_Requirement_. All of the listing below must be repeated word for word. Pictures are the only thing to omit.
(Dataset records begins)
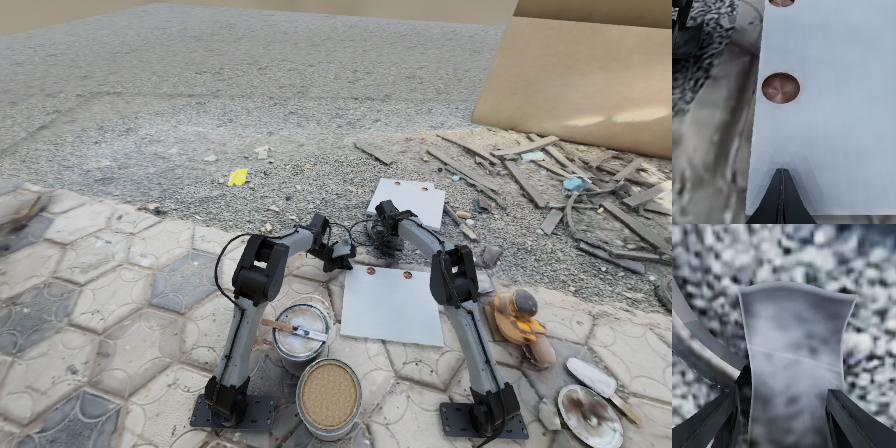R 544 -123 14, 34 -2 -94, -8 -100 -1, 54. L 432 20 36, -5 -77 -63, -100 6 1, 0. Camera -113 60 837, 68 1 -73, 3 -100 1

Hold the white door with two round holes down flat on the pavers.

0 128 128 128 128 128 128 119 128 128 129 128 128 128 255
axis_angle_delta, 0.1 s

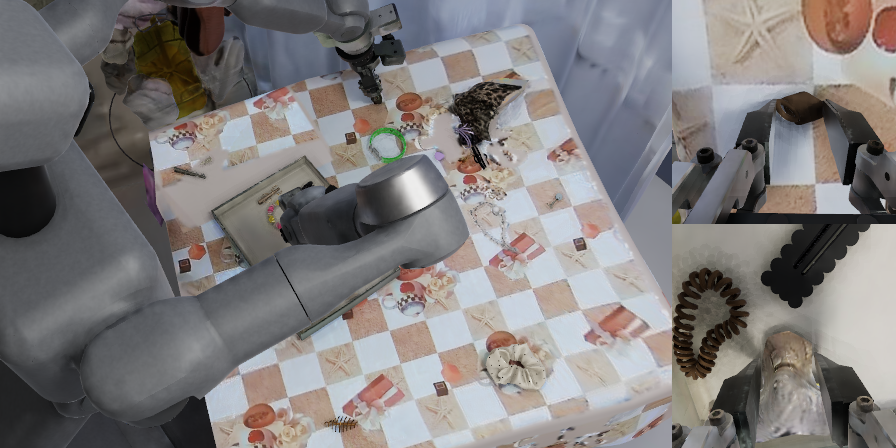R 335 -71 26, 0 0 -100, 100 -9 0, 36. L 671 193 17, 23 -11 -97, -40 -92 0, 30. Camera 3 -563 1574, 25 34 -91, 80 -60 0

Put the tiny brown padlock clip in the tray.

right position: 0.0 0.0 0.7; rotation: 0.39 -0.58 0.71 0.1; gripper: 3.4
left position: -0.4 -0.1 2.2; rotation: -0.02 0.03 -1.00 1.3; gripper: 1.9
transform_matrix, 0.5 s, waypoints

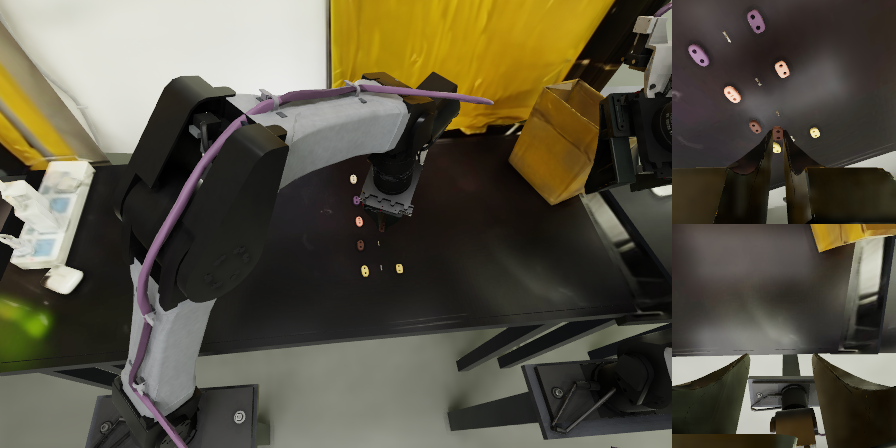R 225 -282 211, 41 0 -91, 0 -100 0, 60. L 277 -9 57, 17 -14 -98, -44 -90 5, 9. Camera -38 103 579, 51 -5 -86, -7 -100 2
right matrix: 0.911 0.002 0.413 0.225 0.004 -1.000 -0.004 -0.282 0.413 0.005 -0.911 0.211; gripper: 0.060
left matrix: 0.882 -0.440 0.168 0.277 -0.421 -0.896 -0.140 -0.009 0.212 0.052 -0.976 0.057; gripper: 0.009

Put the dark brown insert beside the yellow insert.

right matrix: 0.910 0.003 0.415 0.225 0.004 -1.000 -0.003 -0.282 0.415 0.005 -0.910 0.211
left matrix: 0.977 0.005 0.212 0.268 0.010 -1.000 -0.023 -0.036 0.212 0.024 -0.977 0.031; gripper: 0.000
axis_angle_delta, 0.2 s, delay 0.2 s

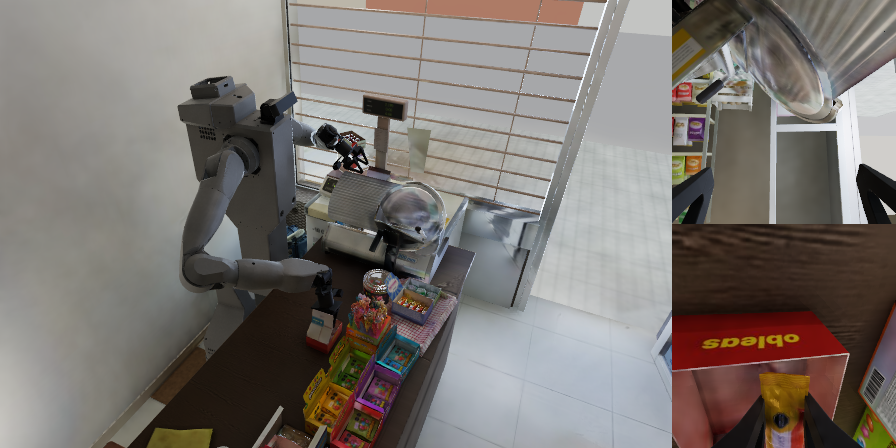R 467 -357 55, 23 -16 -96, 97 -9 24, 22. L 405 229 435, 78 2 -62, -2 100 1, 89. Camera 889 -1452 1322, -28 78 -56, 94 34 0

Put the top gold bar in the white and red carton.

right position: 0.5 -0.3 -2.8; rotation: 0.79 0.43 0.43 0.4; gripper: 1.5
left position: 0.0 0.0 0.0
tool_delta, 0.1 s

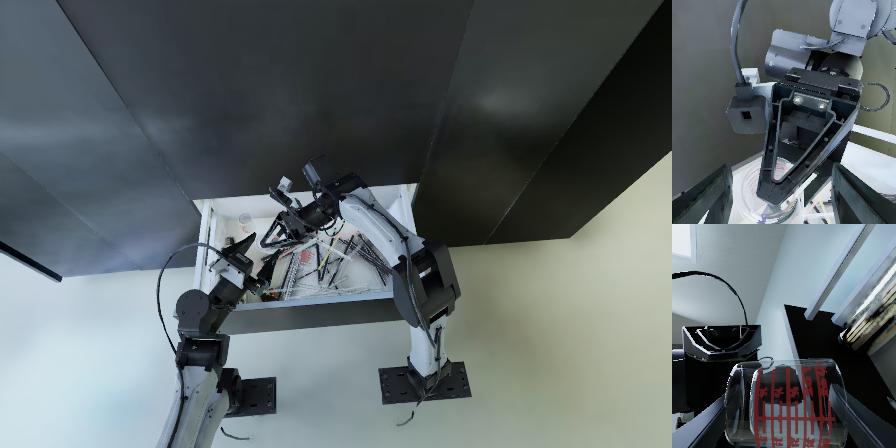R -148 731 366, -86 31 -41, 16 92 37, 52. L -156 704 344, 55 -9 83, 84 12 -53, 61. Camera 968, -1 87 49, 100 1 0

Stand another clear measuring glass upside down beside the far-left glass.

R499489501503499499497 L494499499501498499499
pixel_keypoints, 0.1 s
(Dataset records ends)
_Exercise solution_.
R 544 -123 14, 34 -2 -94, -8 -100 -1, 54. L 432 20 36, -5 -77 -63, -100 6 1, 0. Camera -113 60 837, 68 1 -73, 3 -100 1

Hold the white door with two round holes down flat on the pavers.

0 128 128 128 128 128 128 119 128 128 129 128 128 128 255
axis_angle_delta, 0.1 s

R 335 -71 26, 0 0 -100, 100 -9 0, 36. L 671 193 17, 23 -11 -97, -40 -92 0, 30. Camera 3 -563 1574, 25 34 -91, 80 -60 0

Put the tiny brown padlock clip in the tray.

right position: 0.0 0.0 0.7; rotation: 0.39 -0.58 0.71 0.1; gripper: 3.4
left position: -0.4 -0.1 2.2; rotation: -0.02 0.03 -1.00 1.3; gripper: 1.9
transform_matrix, 0.5 s, waypoints

R 225 -282 211, 41 0 -91, 0 -100 0, 60. L 277 -9 57, 17 -14 -98, -44 -90 5, 9. Camera -38 103 579, 51 -5 -86, -7 -100 2
right matrix: 0.911 0.002 0.413 0.225 0.004 -1.000 -0.004 -0.282 0.413 0.005 -0.911 0.211; gripper: 0.060
left matrix: 0.882 -0.440 0.168 0.277 -0.421 -0.896 -0.140 -0.009 0.212 0.052 -0.976 0.057; gripper: 0.009

Put the dark brown insert beside the yellow insert.

right matrix: 0.910 0.003 0.415 0.225 0.004 -1.000 -0.003 -0.282 0.415 0.005 -0.910 0.211
left matrix: 0.977 0.005 0.212 0.268 0.010 -1.000 -0.023 -0.036 0.212 0.024 -0.977 0.031; gripper: 0.000
axis_angle_delta, 0.2 s, delay 0.2 s

R 467 -357 55, 23 -16 -96, 97 -9 24, 22. L 405 229 435, 78 2 -62, -2 100 1, 89. Camera 889 -1452 1322, -28 78 -56, 94 34 0

Put the top gold bar in the white and red carton.

right position: 0.5 -0.3 -2.8; rotation: 0.79 0.43 0.43 0.4; gripper: 1.5
left position: 0.0 0.0 0.0
tool_delta, 0.1 s

R -148 731 366, -86 31 -41, 16 92 37, 52. L -156 704 344, 55 -9 83, 84 12 -53, 61. Camera 968, -1 87 49, 100 1 0

Stand another clear measuring glass upside down beside the far-left glass.

R499489501503499499497 L494499499501498499499
pixel_keypoints, 0.1 s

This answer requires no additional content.